The lower the viscosity of a gear oil, the more satisfactory it will be for removal of heat from gear sets. In circulating systems, Dudley^16 considers that about a gallon of oil per minute will remove the heat developed when 400 hp are transmitted through a gear set. With larger installations considerably less than this ratio circulating oil to power is required.

Air-Oil Devices for Lubricating Gears

By injecting or pumping oil drop-by drop into an air stream the air will carry the lubricant to the points of application, such as gears. A similar mixture can be obtained by the aspiratory action of compressed air. With such systems, provision can be made to start the oil flow with the start of the machine and stop it when the gears stop. The delivery is positive and there is little chance for contamination because the gear box is under some pressure which prevents entry of dust. Also,rate of oil feed can be regulated.

On the negative side, it is necessary to provide compressed air and a considerable flow of air escapes through the vent of the gear case. While this air will have some cooling value, it may carry some oil mist. The oil is used on a once through basis and provision has to be made to drain the sump of the gear case at times.

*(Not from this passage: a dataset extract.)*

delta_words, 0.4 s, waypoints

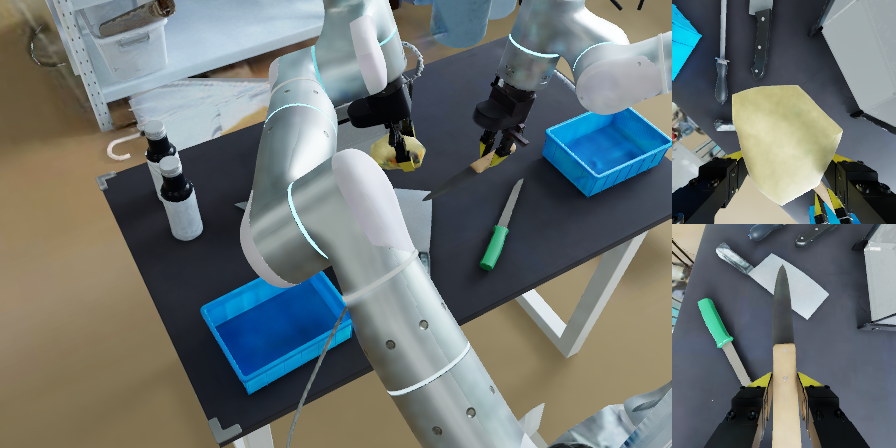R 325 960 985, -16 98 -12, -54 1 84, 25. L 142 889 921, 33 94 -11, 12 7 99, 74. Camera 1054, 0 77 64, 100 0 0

Hand application of Gear Lubricants

Hand  application of gear lubricants, while often used on slow speed  exposed gearing, should  be discouraged because  there is  always  a certain  amount of hazard to  such a procedure, the amount  of lubricant used is indeterminate, and  the operation is wasteful of both time and lubricant. However, primarily because of the lower initial cost, open gears have considerable use. Also, both location of the gears and immediate economy, dictate hand application of lubricants to such gears. Consequently, some of the methods of hand application follow:

(1)    By paddle, when the lubricant is a heavy residual type or consists of a solid or stiff grease. Usually more of the lubricant than is necessary is applied and consequently the excess either   drops off or is thrown off into the surrounding area. This is not only wasteful but also contributes to poor housekeeping.

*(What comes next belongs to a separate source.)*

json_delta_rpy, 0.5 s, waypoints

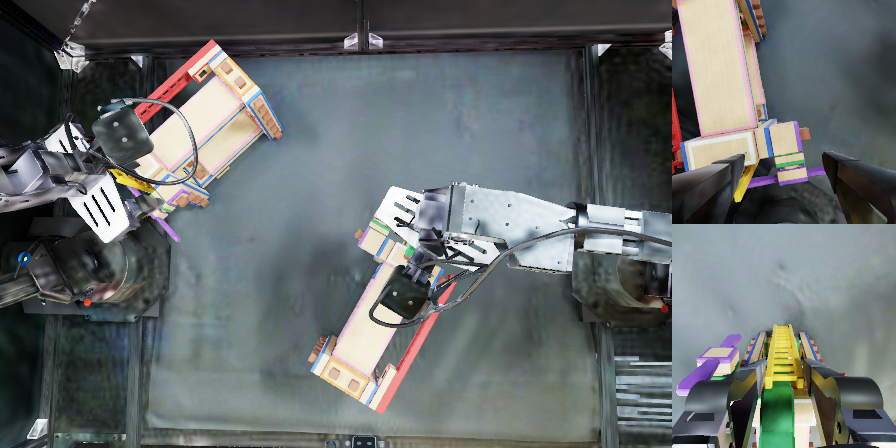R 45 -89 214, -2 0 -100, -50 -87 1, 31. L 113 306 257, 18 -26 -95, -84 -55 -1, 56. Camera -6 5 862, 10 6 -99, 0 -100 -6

(2)    By hand in case the residual type is heavy enough. Such a product can be formed into a ball by hand and then dropped into the gear mesh where in time it is distributed.

(3)    By bags, made of plastic, most often polyethylene, which is filled with the gear lubricant. A filled bag is dropped between the gear teeth where eventually it is chewed to pieces by the gears and the lubricant is released. This makes a somewhat cleaner operation than the previous methods and the hands are not soiled while applying the lubricant. If a large opening is provided in a gear case, this method of application can sometimes be used for enclosed gears.

(4)    By pouring from a can, bucket, or any spouted container. Such applications are made at intervals and in case of gear oil is very heavy, it may require heating to reduce the consistency before applying. The lubricant is then poured in a fine stream into the teeth as the gears slowly revolve toward each  other. If the oil is applied relatively frequently in small amounts rather than at longer intervals in large amounts, there will be less chance of its being thrown off.

(5)    By hand spray at intervals, most often from “ AerosoI” containers. Such a package, which ordinarily holds up to a pound of a diluted gear compound, makes for ease of application and cleanliness because an excess of the lubricant is not applied. The gear compound is diluted with a non-inflammable solvent which evaporates rapidly after release from the container and leaves a viscous coating on the gear teeth. While the diluents present may be toxic, the amount released at one application is normally so small that it dissipates without harmful effects.